Multi-Turn Conversation

Python
# Conversations are built by alternating user/assistant messages
message = client.messages.create(
    model="claude-sonnet-4-20250514",
    max_tokens=1024,
    messages=[
        {
            "role": "user",
            "content": "What is the largest planet?"
        },
        {
            "role": "assistant",
            "content": "Jupiter is the largest planet in our solar system."
        },
        {
            "role": "user",
            "content": "How many moons does it have?"
        }
    ]
)

# Claude knows "it" refers to Jupiter from the conversation
print(message.content[0].text)

Streaming Responses

Streaming lets you receive Claude's response token-by-token as it generates, rather than waiting for the complete response. This improves perceived latency in interactive applications.

Python - Streaming
import anthropic

client = anthropic.Anthropic()

# Use stream() for streaming responses
with client.messages.stream(
    model="claude-sonnet-4-20250514",
    max_tokens=1024,
    messages=[{
        "role": "user",
        "content": "Explain quantum computing in simple terms."
    }]
) as stream:
    for text in stream.text_stream:
        print(text, end="", flush=True)
JavaScript - Streaming
import Anthropic from '@anthropic-ai/sdk';

const client = new Anthropic();

const stream = client.messages.stream({
  model: 'claude-sonnet-4-20250514',
  max_tokens: 1024,
  messages: [{
    role: 'user',
    content: 'Explain quantum computing in simple terms.',
  }],
});

for await (const event of stream) {
  if (event.type === 'content_block_delta') {
    process.stdout.write(event.delta.text);
  }
}

Error Handling

The API returns standard HTTP error codes.
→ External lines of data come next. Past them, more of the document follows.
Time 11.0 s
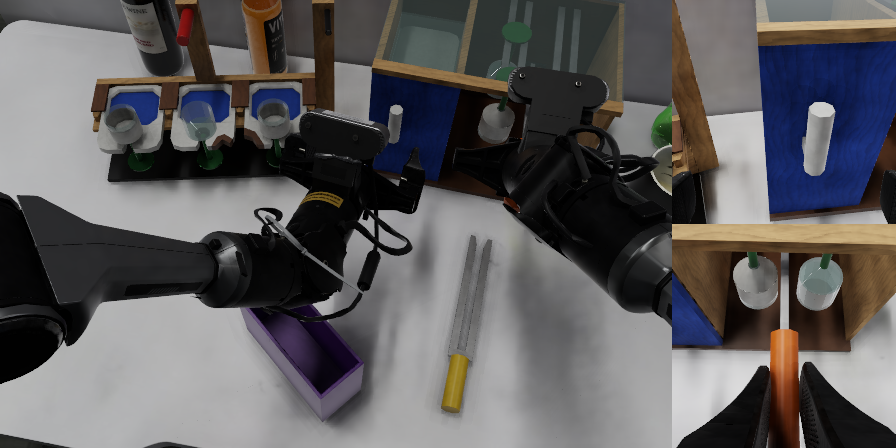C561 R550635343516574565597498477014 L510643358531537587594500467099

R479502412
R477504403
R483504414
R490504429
Here are the ones you should handle:

Status Code Meaning Action
400 Bad Request Fix your request format or parameters
401 Unauthorized Check your API key
403 Forbidden Your key lacks permission for this action
429 Rate Limited Wait and retry with exponential backoff
500 Server Error Retry after a brief delay
529 Overloaded API is busy; retry with backoff
Python - Error Handling
import anthropic
import time

client = anthropic.Anthropic()

def call_claude(prompt: str, retries: int = 3) -> str:
    """Call Claude with retry logic."""
    for attempt in range(retries):
        try:
            message = client.messages.create(
                model="claude-sonnet-4-20250514",
                max_tokens=1024,
                messages=[{
                    "role": "user",
                    "content": prompt
                }]
            )
            return message.content[0].text

        except anthropic.RateLimitError:
            wait = 2 ** attempt  # Exponential backoff
            print(f"Rate limited. Waiting {wait}s...")
            time.sleep(wait)

        except anthropic.APIStatusError as e:
            print(f"API error: {e.status_code} - {e.message}")
            if e.status_code >= 500:
                time.sleep(1)
                continue
            raise

    raise Exception("Max retries exceeded")

# Usage
result = call_claude("Explain REST APIs in 3 sentences.")
print(result)
Best practice: Always implement retry logic with exponential backoff for 429 (rate limit) and 5xx (server) errors. The official Python and TypeScript SDKs include automatic retry handling by default.